Real-time adaptability is another advantage of using an automated optimization system [
30]. When disruptions occur, such as driver unavailability due to illness or unexpected events, automated optimization systems can quickly analyze the situation and reassign available drivers to fill the gaps [
31]. By identifying the most suitable replacements based on various factors like tiredness score, proximity, and regulatory compliance, the system minimizes the impact of disruptions on the overall schedule. In the event of disruptions along a specific route or at a particular location, the automated optimization system can rapidly reallocate an optimal driver for the alternative routing by analyzing available drivers and resources, ensuring timely delivery, and minimizing the impact of disruptions on the entire transport network.
Limitations
Firstly, one of the primary limitations of our study is the degree of data availability for the automated optimization. Access to comprehensive and accurate data on company’s key performance indicators, driver skills, driver preferences, enroute change of drivers, etc. would allow for a more complex analysis and the more realistic modeling of real-life scenarios. One of our future prospects is to integrate such parameters (when available) in the training or testing of our models. Secondly, our dataset size is rather small, making us uncertain on the model’s behavior on large-scale optimization problems. Thirdly, the testing of the models was carried out on internal data. Scalability and computational efficiency are yet to be ensured and evaluated on larger and external datasets, which is another future prospect of our research.
5. Conclusions
We presented the Ferodata AI engine, an AI/ML optimization module, developed by our team, that automatically assigns drivers to freight transportation orders based on the data about drivers, workplaces, driving/service times, and circulation history. The model proposed by us is the first of its kind to be published and obtained excellent performance metrics on the train set and very good and encouraging performance metrics on the test set. The presentation of the Ferodata AI engine and the publication of this research paper for the rail freight transportation industry can have several important implications and benefits for the industry as a whole.
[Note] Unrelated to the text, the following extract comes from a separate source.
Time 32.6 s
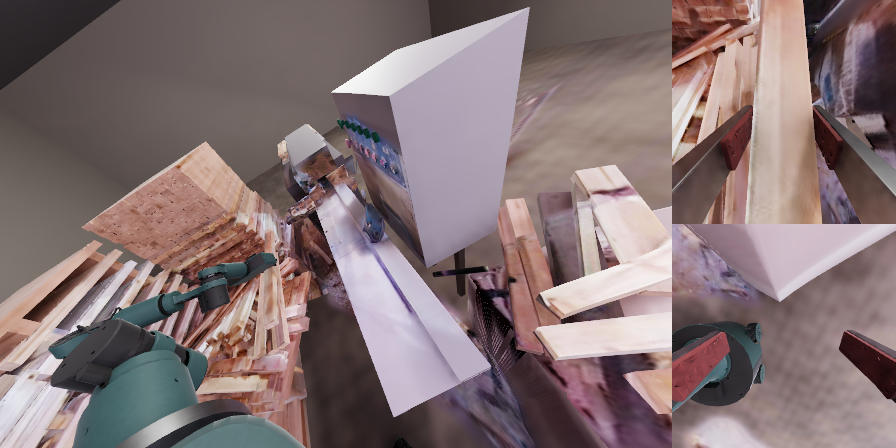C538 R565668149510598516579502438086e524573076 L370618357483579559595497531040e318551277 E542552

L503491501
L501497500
One of the key benefits of an AI/ML optimization module like the Ferodata AI engine is the potential for significant efficiency improvements. By automatically assigning drivers to freight transportation orders based on various data points, idle time can be reduced and overall resource allocation can be improved. This leads to cost savings for transportation companies and potentially lower prices for customers. The ability to assign drivers to orders with precision can lead to better service quality. Timely deliveries and reduced delays can enhance customer satisfaction, making rail freight transportation a more attractive option for businesses that rely on it. AI-driven optimization can help rail freight companies make the most of their resources. It can balance workloads, prevent the overworking of certain drivers, and ensure that resources are used efficiently across the network. Optimized driver assignments can also lead to safety improvements. By managing driver schedules and driving times more effectively, it is possible to reduce fatigue-related accidents and enhance overall safety within the industry. By optimizing driver schedules and ensuring compliance with regulations regarding working hours and rest breaks, the Ferodata AI engine can help rail freight companies maintain regulatory compliance and avoid fines or penalties. After rigorous testing and validation on external and larger datasets, the automated optimization of locomotive driver assignments could bring operational efficiency, cost savings, regulatory compliance, and improved safety to scheduled rail freight transports. If the AI/ML optimization module proves successful, it may encourage other rail freight companies to adopt similar technologies. This can lead to an industry-wide shift towards greater efficiency and improved services.